Выбрать курс по литературе оказалось непросто. Всё, что говорили профессора, представлялось каким-то неуместным. Я хотела знать, почему Анне Карениной непременно нужно было погибнуть, а тебе рассказывают про то, что русские помещики в девятнадцатом веке не могут решить, европейцы они или нет. Подразумевалось наивным ожидать бесед об интересных вещах или думать, что ты когда-либо узнаешь что-то важное.

Меня не занимали проблемы общества или денежные трудности людей прошлых веков. Мне хотелось узнать, о чем именно говорят книги. Именно так мы с матерью всегда и обсуждали литературу. «Я хочу, чтобы ты тоже это прочла, – говорила она, протягивая мне “Нью-Йоркер” с историей о несчастном в браке мужчине, которому пришлось сделать прививку от бешенства, – и рассказала мне, о чем здесь речь на самом деле».

Я сходила на курс «Лингвистика 101» посмотреть, что там такое. Там говорили о том, что язык – это биологическая способность, жестко встроенная в мозг, – она не имеет пределов, может возобновляться и никогда не остается неизменной. Самый главный, главнее Святого писания, закон – это «интуиция носителя языка», закон, которого нет ни в одном грамматическом учебнике и который нельзя ввести в компьютер. Возможно, это будет мне интересно. Всякий раз, когда мы с матерью беседовали о той или иной книжке и мне приходила в голову мысль, которая не приходила ей, она с восхищением восклицала: «Вот ты говоришь по-английски по-настоящему!»

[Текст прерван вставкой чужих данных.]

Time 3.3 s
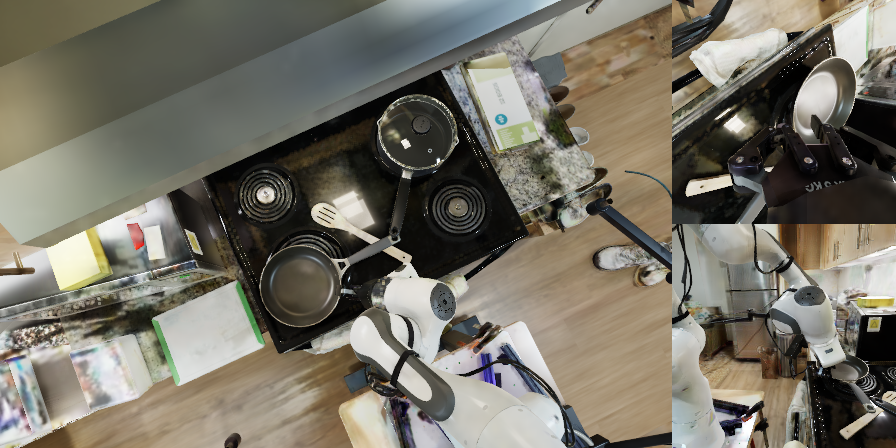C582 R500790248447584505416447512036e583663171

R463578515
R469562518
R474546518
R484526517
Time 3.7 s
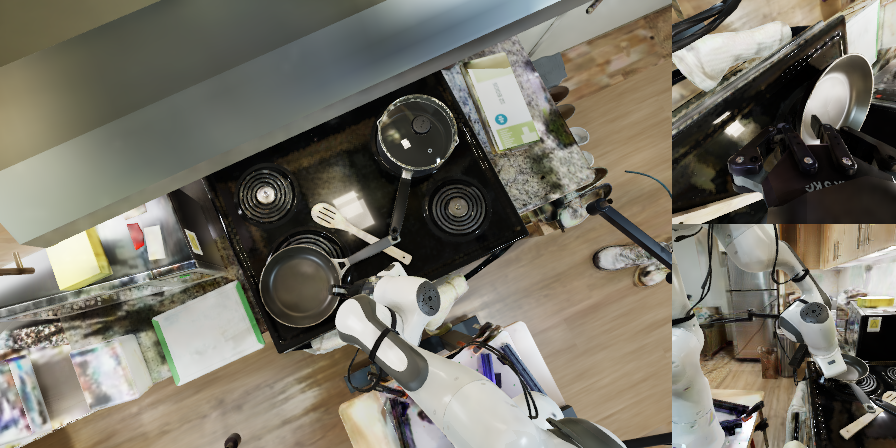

Профессор лингвистики, благодушный фонетик с легким дефектом речи, специализировался на диалектах тюркских племен. Порой он приводил примеры из турецкого, чтобы показать, как может отличаться морфология в неиндоевропейских языках, а потом он улыбался мне и говорил: «Знаю, среди нас есть говорящие по-турецки». Однажды в коридоре перед занятием он рассказал мне о своей работе, где изучались региональные консонантные вариации названия костровой ямы, вырытой где-то тюрками.

* * *

Я посетила один семинар по литературе на тему «Роман девятнадцатого века и город в России, Англии и Франции». Профессор твердил о несовершенстве опубликованных переводов, зачитывая нам пассажи из французских и русских романов, чтобы показать, насколько это плохо. Я ни слова не понимала из того, что он произносил по-французски и по-русски, так что предпочла переводы.

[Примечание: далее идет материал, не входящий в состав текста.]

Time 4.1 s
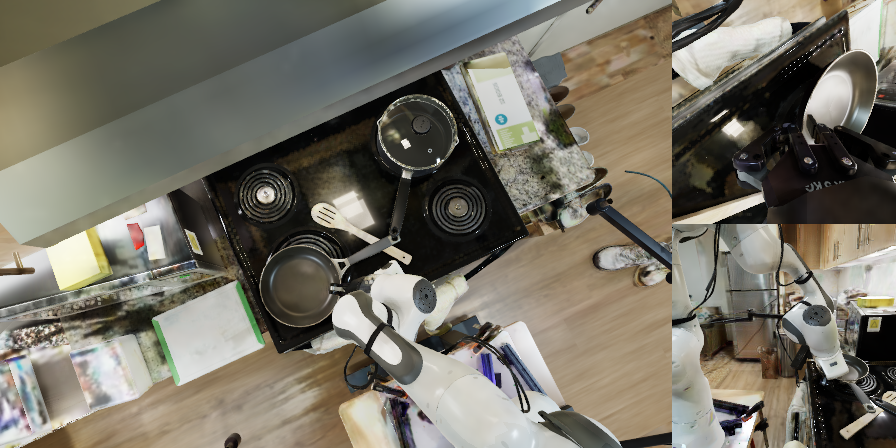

Худшая часть этого семинара началась в конце, когда профессор начал отвечать на вопросы. Какими бы тупыми и очевидными ни оказывались эти вопросы, они, похоже, до него не доходили. «Не вполне уверен, что понимаю, о чем вы спрашиваете, – говорил он. – Но если вы имеете в виду…» И он принимался говорить о чем-то совсем другом и, как правило, неинтересном. Нередко тот или иной студент всё же проявлял упорство и пытался донести до него смысл изначального вопроса, прибегая к размахиванию руками и другим жестам, – в итоге лицо профессора превратилось в маску раздражения, и он предложил – из уважения к остальной аудитории – продолжить дискуссию в часы его внеклассной работы. Этот коммуникативный провал привел меня в уныние.

* * *

Считалось, что можно выбрать только четыре предмета, но когда я обнаружила возможность взять пятый без дополнительной платы, то записалась на начальный курс русского.

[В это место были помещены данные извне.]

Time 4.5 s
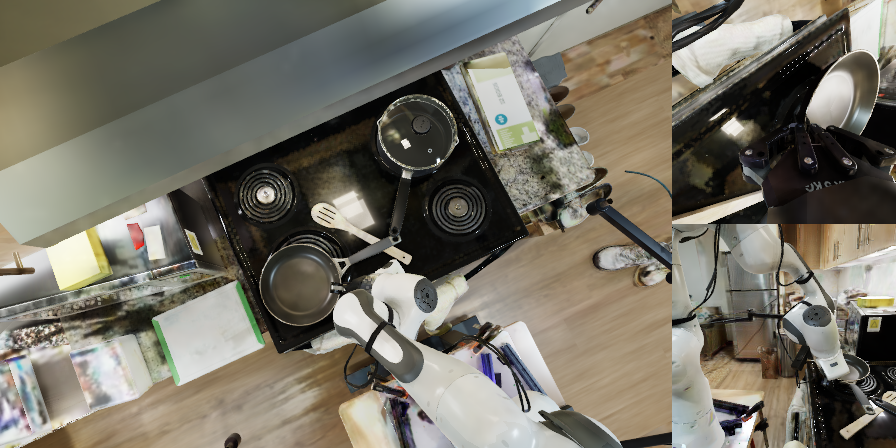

Преподавательница Барбара, аспирантка из Восточной Германии – «из Восточной», подчеркнула она, – рассказала нам о русских именах и отчествах. Поскольку ее отца звали Дитер, ее полным русским именем должно быть Барбара Дитеровна. – Но «Барбара Дитеровна» звучит не совсем по-русски, – объяснила она, – поэтому я называю себя Варварой Дмитриевной, как если бы моего отца звали Дмитрий.

Мы тоже должны были подобрать себе русские имена, но только без отчеств, поскольку не занимали никаких ответственных постов. Грэг стал Гришей, а Кэйти – Катей. Двоим из иностранных студентов имя менять не пришлось – Ивану из Венгрии и Светлане из Сербии. Светлана спросила, можно ли ей взять имя Зинаида, но Варвара сказала, что Светлана – и без того прекрасное русское имя. Мое же, хоть и симпатичное, не оканчивалось ни на – а, ни на – я, и это создало бы сложности, когда мы будем проходить падежи. Варвара разрешила выбрать любое русское имя, какое я захочу. Но ничего не придумывалось.

– Может, тогда я буду Зинаидой? – предложила я.

Светлана повернулась и уставилась на меня.

– Как несправедливо! – сказала она. – Ты – идеальная Зинаида.

Но создалось впечатление, что Варвара не хочет никаких Зинаид, и поэтому, просмотрев страницу с русскими именами, я выбрала Соню.

– Эй, Соня, вот непруха, – позже в лифте посочувствовала мне Светлана. – Думаю, ты куда больше похожа на Зинаиду. Жаль, что Варвара Дмитриевна – такая ревностная славянофилка.

– Вы, ребята, реально замучили ее своими «Зинаидами», – сказал Иван, венгр необычайного, невообразимо огромного роста. Мы повернулись и подняли на него глаза. – Я даже волновался, – продолжал он, – что она сейчас наложит на себя руки. Подумал, что для ее немецкого чувства порядка это уже перебор.

Остаток пути в лифте никто не проронил ни слова.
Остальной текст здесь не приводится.